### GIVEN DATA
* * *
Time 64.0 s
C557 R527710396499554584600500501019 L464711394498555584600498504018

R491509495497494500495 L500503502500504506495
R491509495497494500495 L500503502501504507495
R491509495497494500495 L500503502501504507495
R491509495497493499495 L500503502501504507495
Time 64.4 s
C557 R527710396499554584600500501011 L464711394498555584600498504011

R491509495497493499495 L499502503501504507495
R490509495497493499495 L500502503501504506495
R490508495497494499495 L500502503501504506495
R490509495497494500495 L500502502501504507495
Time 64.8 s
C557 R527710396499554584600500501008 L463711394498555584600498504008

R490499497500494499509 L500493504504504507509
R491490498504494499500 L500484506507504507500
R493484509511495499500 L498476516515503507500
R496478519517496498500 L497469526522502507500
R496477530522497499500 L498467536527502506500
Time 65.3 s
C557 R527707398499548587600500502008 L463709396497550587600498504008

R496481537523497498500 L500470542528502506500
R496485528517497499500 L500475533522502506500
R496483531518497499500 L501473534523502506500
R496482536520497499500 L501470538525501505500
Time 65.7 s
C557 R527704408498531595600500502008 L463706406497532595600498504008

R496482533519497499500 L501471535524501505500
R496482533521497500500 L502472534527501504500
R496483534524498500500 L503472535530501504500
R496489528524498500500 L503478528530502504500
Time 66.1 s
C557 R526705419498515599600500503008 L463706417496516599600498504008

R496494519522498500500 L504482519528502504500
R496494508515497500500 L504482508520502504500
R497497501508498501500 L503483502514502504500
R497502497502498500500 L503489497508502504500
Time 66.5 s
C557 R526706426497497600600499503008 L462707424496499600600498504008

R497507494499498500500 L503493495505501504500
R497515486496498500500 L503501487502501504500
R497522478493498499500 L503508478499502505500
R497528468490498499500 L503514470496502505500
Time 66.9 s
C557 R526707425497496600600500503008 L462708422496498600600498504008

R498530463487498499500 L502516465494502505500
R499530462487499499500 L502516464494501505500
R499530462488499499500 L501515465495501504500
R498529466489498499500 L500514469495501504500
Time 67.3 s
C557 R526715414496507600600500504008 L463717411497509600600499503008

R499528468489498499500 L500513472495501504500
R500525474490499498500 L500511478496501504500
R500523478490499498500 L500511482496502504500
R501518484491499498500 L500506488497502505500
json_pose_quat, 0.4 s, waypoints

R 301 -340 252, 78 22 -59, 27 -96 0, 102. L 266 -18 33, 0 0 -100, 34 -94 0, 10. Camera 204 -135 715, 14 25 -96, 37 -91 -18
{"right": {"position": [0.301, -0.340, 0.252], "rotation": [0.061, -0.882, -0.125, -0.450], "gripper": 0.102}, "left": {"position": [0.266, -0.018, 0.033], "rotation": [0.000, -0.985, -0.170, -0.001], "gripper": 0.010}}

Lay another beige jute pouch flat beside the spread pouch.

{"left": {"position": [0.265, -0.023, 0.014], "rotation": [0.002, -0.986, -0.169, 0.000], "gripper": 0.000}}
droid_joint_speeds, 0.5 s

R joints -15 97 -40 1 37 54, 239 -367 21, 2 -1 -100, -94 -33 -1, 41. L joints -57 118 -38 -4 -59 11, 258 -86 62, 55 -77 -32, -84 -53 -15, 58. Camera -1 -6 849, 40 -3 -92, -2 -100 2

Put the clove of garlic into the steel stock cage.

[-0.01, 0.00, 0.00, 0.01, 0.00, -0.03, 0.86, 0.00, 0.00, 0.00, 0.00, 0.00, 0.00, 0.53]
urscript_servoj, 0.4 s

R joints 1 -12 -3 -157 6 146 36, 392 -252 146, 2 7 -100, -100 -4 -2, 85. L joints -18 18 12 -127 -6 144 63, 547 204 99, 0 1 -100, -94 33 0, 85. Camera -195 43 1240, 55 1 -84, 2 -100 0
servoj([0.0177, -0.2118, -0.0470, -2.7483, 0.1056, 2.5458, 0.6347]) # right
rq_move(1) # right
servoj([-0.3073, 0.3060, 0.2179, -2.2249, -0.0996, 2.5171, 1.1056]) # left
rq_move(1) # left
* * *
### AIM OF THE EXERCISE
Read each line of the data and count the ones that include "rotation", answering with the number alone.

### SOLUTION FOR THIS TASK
2